La universidad pública latinoamericana padece un «secuestro» cultural y narrativo evidente: la estandarización de una falsa paradoja —creada por colectivos radicalizados— que dictamina que pertenecer a las aulas financiadas por el Estado exige una militancia irrestricta en la izquierda política.
El chantaje moral ejecutado mediante el asambleísmo informal y la intimidación de masas pretende reducir el pensamiento crítico a un monólogo colectivista, forzando al estudiante a mimetizarse con un entorno que no lo representa para validar su presencia en él. Sin embargo, esta imposición carece de rigor y desnaturaliza el origen mismo de la educación superior.
Ignorar o desligar la génesis de las instituciones universitarias tiene como fin ocultar que la universidad occidental no nació como un epicentro de subversión, sino como una sofisticada arquitectura corporativa, legalista y funcional al desarrollo del libre mercado y la movilidad social fundamentada en el mérito, no en subvenciones por cuestiones de raza, género o afiliación política.
Ser de derecha en la universidad pública no es una contradicción; al contrario, es —en estricto sentido histórico— una reivindicación del propósito original de la academia frente al dogma que hoy intenta parasitarla.
La raíz histórica: la universidad como institución de orden, no de subversión
Las primeras universidades del mundo occidental surgieron entre los siglos XI y XIII no por iniciativas populares ni revolucionarias, sino por el impulso de tres actores principales de la élite medieval: la iglesia Católica, las monarquías y los gremios corporativos (universitates).

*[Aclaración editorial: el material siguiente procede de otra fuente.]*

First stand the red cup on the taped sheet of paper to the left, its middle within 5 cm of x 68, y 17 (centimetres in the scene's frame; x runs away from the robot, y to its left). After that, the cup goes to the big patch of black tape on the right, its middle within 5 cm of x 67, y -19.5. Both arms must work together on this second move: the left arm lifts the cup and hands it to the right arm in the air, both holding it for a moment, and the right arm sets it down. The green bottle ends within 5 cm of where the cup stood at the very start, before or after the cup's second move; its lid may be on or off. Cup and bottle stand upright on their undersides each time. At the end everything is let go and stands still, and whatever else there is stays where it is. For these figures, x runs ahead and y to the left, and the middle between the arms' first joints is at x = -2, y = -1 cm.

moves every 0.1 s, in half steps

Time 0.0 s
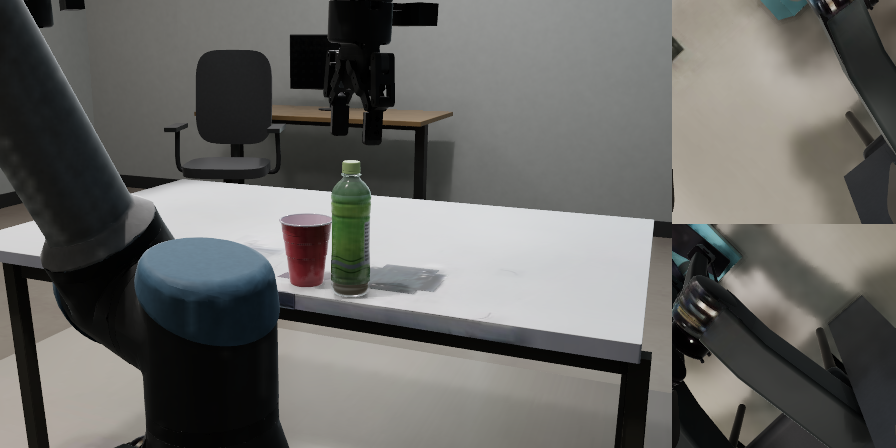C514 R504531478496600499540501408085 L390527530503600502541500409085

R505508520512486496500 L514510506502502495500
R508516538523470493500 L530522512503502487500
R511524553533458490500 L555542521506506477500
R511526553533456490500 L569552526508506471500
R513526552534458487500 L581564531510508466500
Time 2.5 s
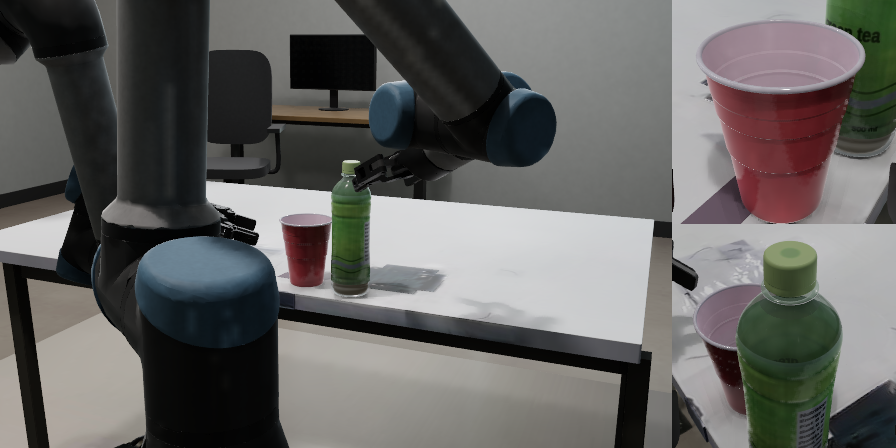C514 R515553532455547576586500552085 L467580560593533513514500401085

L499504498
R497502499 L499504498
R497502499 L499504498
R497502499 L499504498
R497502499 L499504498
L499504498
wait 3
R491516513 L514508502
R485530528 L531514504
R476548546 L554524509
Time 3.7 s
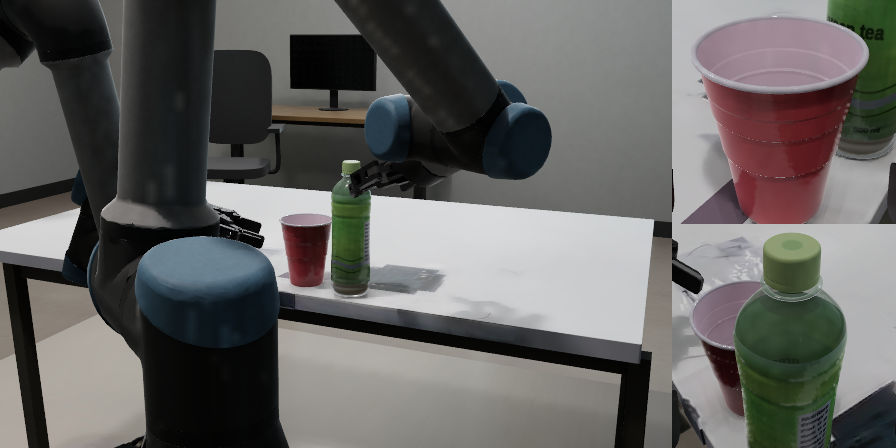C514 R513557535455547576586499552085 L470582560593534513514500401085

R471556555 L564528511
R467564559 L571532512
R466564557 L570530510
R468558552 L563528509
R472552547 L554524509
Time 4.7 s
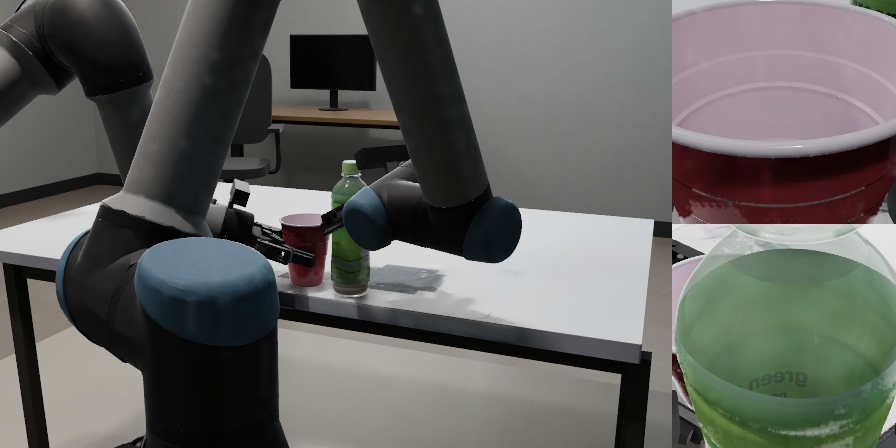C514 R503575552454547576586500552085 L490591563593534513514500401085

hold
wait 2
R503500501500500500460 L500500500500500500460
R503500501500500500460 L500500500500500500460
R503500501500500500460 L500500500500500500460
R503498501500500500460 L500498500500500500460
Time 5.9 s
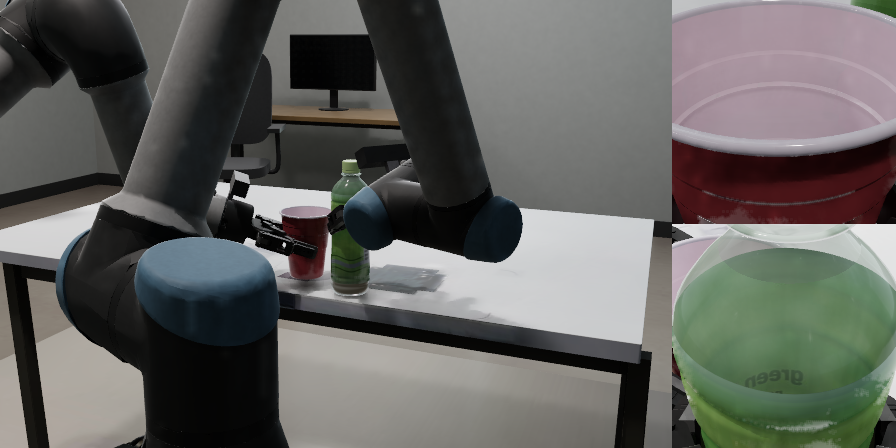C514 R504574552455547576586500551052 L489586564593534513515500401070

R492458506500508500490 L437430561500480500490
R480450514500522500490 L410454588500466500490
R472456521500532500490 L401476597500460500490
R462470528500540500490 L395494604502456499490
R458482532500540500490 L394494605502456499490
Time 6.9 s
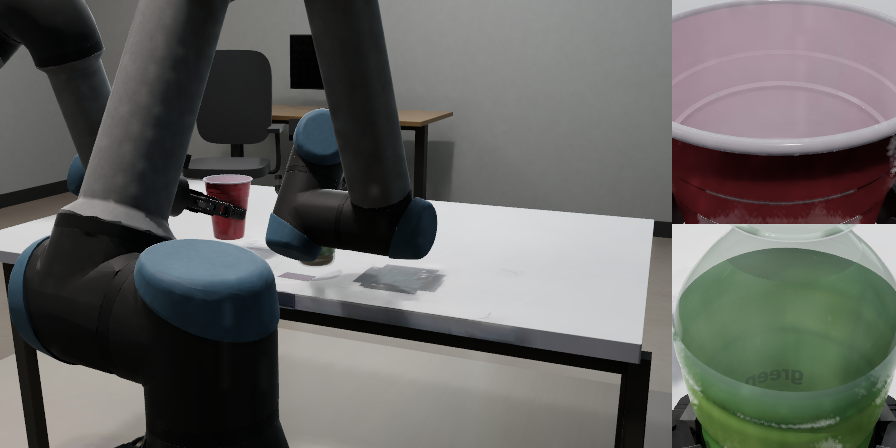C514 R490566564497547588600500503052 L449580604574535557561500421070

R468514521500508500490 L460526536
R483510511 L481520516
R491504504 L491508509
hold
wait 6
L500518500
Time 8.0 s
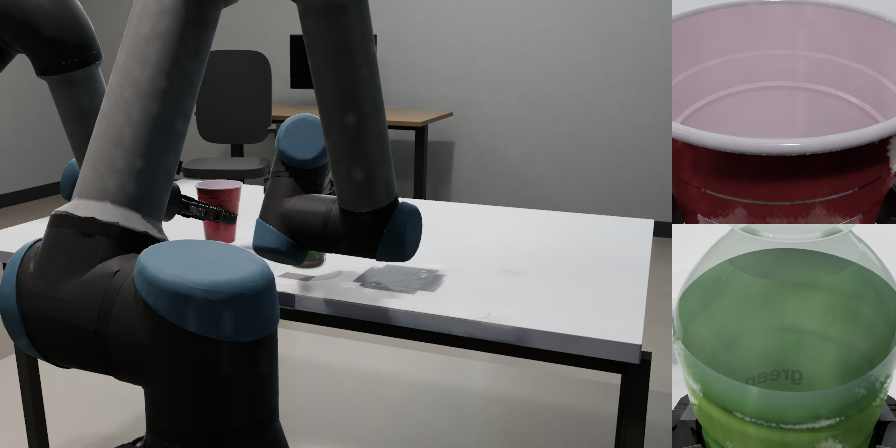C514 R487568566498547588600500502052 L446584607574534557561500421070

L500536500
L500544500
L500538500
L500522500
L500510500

Las universidades medievales no brotaron en el vacío; fueron el resultado de una metamorfosis orgánica de las instituciones educativas de la Iglesia Católica que se venía gestando desde el Renacimiento carolingio (siglo VIII). De esta manera, las escuelas monásticas y catedralicias fueron las predecesoras directas de las universidades europeas. De hecho, antes de construir edificios propios, las primeras universidades solían albergarse en propiedades de la Iglesia (Haskins, 1923/2017). El espacio de la educación superior más importante de Occidente nació con una profunda esencia institucional, jerárquica y de preservación de la tradición, muy alejada de las lógicas de ruptura y asambleísmo informal.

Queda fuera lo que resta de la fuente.